Braley was inducted into the Canadian Football Hall of Fame (2012), McMaster Sports Hall of Fame (2007) and Hamilton Sports Hall of Fame (2006).

Tributes to man whose name adorns buildings across the city are being posted on social media. 

Along with contributions to football, Braley championed sport in Hamilton by helping to bring the World Cycling Championships to the city in 2012. 

He was also part of southern Ontario’s successful bid for the 2015 Pan Am Games, which saw Tim Hortons Field host all 32 soccer matches. 

“David Braley…was our champion in every sense of the word,” said CFL commissioner Randy Ambrosie in a statement. 

“David didn’t just talk about this idea. He lived it. An owner of the Hamilton Tiger-Cats, as well as the Argos and Lions, he often stepped in to sustain and turn around franchises when they needed him the most.”
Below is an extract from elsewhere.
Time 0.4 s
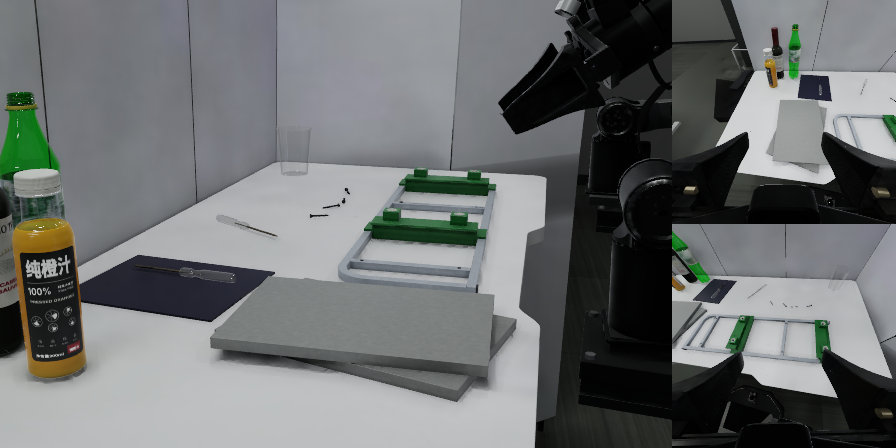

Braley was born in Montreal in 1941, but moved to Hamilton two years later. The Ticats say he discovered his true passion for football after attending his first Tiger-Cats game at Ivor Wynne Stadium. 

He played high school football at Westdale Secondary School, studied sciences at McMaster University, and worked with General Motors Acceptance Corporation in Hamilton and then with London Life Insurance.

In 1969, he purchased William Orlick Industries, which is now known as Orlick Industries, and transformed it into a leading manufacture of aluminum die-cast auto parts that provided hundreds of jobs in the Hamilton area. 

Braley has donated over $125 million to various organizations, says the Ticats media release. 

From August 2006 to June 2007, he donated $50 million to McMaster’s medical school and another $5 million for the university’s athletic centre, which is named after him. 

Braley also gave $10 million to Hamilton Health Sciences for a new cardiac, vascular and research institute, also named after the philanthropist, and $5 million to St. Joseph’s Healthcare for operating rooms and kidney care.